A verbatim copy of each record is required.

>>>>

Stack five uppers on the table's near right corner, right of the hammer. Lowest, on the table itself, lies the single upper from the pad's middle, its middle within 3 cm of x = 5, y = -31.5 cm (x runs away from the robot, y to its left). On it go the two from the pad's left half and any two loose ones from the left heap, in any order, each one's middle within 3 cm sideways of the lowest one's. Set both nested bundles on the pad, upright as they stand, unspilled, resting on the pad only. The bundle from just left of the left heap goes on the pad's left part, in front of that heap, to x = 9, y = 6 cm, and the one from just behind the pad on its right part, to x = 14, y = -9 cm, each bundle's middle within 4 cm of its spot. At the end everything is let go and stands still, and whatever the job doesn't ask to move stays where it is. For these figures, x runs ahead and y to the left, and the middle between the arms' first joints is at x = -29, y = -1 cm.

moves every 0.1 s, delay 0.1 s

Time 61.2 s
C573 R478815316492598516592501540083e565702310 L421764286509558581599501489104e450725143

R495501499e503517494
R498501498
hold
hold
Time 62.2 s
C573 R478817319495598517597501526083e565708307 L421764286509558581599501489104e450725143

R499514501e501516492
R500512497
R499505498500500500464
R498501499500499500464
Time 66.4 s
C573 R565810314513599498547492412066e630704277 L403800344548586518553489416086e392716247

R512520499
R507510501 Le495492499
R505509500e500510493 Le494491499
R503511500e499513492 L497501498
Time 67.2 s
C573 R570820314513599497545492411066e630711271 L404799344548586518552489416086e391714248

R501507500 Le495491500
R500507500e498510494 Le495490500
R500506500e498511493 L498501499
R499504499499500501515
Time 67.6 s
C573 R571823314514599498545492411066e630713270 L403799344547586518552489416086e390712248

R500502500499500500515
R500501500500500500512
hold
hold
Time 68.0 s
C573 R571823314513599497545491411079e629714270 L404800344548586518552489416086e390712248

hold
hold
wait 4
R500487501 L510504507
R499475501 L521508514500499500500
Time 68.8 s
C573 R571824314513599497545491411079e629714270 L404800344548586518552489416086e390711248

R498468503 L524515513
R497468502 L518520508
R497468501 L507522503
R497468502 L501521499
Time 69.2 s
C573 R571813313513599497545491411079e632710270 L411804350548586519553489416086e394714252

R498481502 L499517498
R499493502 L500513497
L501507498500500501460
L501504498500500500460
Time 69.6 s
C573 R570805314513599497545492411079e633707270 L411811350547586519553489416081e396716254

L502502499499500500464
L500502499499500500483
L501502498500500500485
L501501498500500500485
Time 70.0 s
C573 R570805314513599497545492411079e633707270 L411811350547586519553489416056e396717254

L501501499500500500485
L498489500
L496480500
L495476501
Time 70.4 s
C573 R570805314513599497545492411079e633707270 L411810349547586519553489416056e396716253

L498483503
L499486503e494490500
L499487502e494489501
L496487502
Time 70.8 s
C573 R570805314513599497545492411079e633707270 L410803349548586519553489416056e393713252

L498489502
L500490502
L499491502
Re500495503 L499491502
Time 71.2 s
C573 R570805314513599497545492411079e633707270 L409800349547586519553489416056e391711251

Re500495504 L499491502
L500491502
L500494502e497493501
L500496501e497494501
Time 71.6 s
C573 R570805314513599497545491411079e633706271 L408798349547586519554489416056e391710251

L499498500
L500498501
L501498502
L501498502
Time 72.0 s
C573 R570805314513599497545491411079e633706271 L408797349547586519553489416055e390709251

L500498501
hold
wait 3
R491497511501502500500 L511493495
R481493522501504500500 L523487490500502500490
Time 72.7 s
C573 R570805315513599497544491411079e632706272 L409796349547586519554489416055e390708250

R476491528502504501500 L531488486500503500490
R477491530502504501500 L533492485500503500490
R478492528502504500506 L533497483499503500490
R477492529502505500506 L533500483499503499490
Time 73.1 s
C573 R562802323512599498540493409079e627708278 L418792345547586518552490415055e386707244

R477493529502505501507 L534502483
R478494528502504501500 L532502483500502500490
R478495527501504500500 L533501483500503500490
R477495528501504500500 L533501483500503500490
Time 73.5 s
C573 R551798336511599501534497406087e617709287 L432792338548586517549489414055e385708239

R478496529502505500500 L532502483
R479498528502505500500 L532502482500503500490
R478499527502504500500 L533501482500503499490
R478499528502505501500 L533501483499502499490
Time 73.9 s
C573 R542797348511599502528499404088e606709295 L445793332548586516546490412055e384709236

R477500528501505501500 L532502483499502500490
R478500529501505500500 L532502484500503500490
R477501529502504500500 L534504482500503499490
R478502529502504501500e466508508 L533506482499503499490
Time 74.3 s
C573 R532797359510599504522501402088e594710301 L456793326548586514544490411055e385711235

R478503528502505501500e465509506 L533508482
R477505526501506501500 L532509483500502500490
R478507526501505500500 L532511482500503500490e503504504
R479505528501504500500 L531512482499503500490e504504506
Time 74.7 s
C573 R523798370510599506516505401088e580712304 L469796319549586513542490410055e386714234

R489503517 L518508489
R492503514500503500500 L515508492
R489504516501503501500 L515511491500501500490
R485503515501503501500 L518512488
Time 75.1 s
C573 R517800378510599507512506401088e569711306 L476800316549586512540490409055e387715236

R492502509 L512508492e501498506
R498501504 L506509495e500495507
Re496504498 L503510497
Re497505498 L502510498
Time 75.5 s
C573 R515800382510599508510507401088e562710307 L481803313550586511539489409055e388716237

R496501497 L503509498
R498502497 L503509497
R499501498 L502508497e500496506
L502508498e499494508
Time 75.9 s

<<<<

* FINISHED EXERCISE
Stack five uppers on the table's near right corner, right of the hammer. Lowest, on the table itself, lies the single upper from the pad's middle, its middle within 3 cm of x = 5, y = -31.5 cm (x runs away from the robot, y to its left). On it go the two from the pad's left half and any two loose ones from the left heap, in any order, each one's middle within 3 cm sideways of the lowest one's. Set both nested bundles on the pad, upright as they stand, unspilled, resting on the pad only. The bundle from just left of the left heap goes on the pad's left part, in front of that heap, to x = 9, y = 6 cm, and the one from just behind the pad on its right part, to x = 14, y = -9 cm, each bundle's middle within 4 cm of its spot. At the end everything is let go and stands still, and whatever the job doesn't ask to move stays where it is. For these figures, x runs ahead and y to the left, and the middle between the arms' first joints is at x = -29, y = -1 cm.

moves every 0.1 s, delay 0.1 s

Time 61.2 s
C573 R478815316492598516592501540083e565702310 L421764286509558581599501489104e450725143

R495501499e503517494
R498501498
hold
hold
Time 62.2 s
C573 R478817319495598517597501526083e565708307 L421764286509558581599501489104e450725143

R499514501e501516492
R500512497
R499505498500500500464
R498501499500499500464
Time 66.4 s
C573 R565810314513599498547492412066e630704277 L403800344548586518553489416086e392716247

R512520499
R507510501 Le495492499
R505509500e500510493 Le494491499
R503511500e499513492 L497501498
Time 67.2 s
C573 R570820314513599497545492411066e630711271 L404799344548586518552489416086e391714248

R501507500 Le495491500
R500507500e498510494 Le495490500
R500506500e498511493 L498501499
R499504499499500501515
Time 67.6 s
C573 R571823314514599498545492411066e630713270 L403799344547586518552489416086e390712248

R500502500499500500515
R500501500500500500512
hold
hold
Time 68.0 s
C573 R571823314513599497545491411079e629714270 L404800344548586518552489416086e390712248

hold
hold
wait 4
R500487501 L510504507
R499475501 L521508514500499500500
Time 68.8 s
C573 R571824314513599497545491411079e629714270 L404800344548586518552489416086e390711248

R498468503 L524515513
R497468502 L518520508
R497468501 L507522503
R497468502 L501521499
Time 69.2 s
C573 R571813313513599497545491411079e632710270 L411804350548586519553489416086e394714252

R498481502 L499517498
R499493502 L500513497
L501507498500500501460
L501504498500500500460
Time 69.6 s
C573 R570805314513599497545492411079e633707270 L411811350547586519553489416081e396716254

L502502499499500500464
L500502499499500500483
L501502498500500500485
L501501498500500500485
Time 70.0 s
C573 R570805314513599497545492411079e633707270 L411811350547586519553489416056e396717254

L501501499500500500485
L498489500
L496480500
L495476501
Time 70.4 s
C573 R570805314513599497545492411079e633707270 L411810349547586519553489416056e396716253

L498483503
L499486503e494490500
L499487502e494489501
L496487502
Time 70.8 s
C573 R570805314513599497545492411079e633707270 L410803349548586519553489416056e393713252

L498489502
L500490502
L499491502
Re500495503 L499491502
Time 71.2 s
C573 R570805314513599497545492411079e633707270 L409800349547586519553489416056e391711251

Re500495504 L499491502
L500491502
L500494502e497493501
L500496501e497494501
Time 71.6 s
C573 R570805314513599497545491411079e633706271 L408798349547586519554489416056e391710251

L499498500
L500498501
L501498502
L501498502
Time 72.0 s
C573 R570805314513599497545491411079e633706271 L408797349547586519553489416055e390709251

L500498501
hold
wait 3
R491497511501502500500 L511493495
R481493522501504500500 L523487490500502500490
Time 72.7 s
C573 R570805315513599497544491411079e632706272 L409796349547586519554489416055e390708250

R476491528502504501500 L531488486500503500490
R477491530502504501500 L533492485500503500490
R478492528502504500506 L533497483499503500490
R477492529502505500506 L533500483499503499490
Time 73.1 s
C573 R562802323512599498540493409079e627708278 L418792345547586518552490415055e386707244

R477493529502505501507 L534502483
R478494528502504501500 L532502483500502500490
R478495527501504500500 L533501483500503500490
R477495528501504500500 L533501483500503500490
Time 73.5 s
C573 R551798336511599501534497406087e617709287 L432792338548586517549489414055e385708239

R478496529502505500500 L532502483
R479498528502505500500 L532502482500503500490
R478499527502504500500 L533501482500503499490
R478499528502505501500 L533501483499502499490
Time 73.9 s
C573 R542797348511599502528499404088e606709295 L445793332548586516546490412055e384709236

R477500528501505501500 L532502483499502500490
R478500529501505500500 L532502484500503500490
R477501529502504500500 L534504482500503499490
R478502529502504501500e466508508 L533506482499503499490
Time 74.3 s
C573 R532797359510599504522501402088e594710301 L456793326548586514544490411055e385711235

R478503528502505501500e465509506 L533508482
R477505526501506501500 L532509483500502500490
R478507526501505500500 L532511482500503500490e503504504
R479505528501504500500 L531512482499503500490e504504506
Time 74.7 s
C573 R523798370510599506516505401088e580712304 L469796319549586513542490410055e386714234

R489503517 L518508489
R492503514500503500500 L515508492
R489504516501503501500 L515511491500501500490
R485503515501503501500 L518512488
Time 75.1 s
C573 R517800378510599507512506401088e569711306 L476800316549586512540490409055e387715236

R492502509 L512508492e501498506
R498501504 L506509495e500495507
Re496504498 L503510497
Re497505498 L502510498
Time 75.5 s
C573 R515800382510599508510507401088e562710307 L481803313550586511539489409055e388716237

R496501497 L503509498
R498502497 L503509497
R499501498 L502508497e500496506
L502508498e499494508
Time 75.9 s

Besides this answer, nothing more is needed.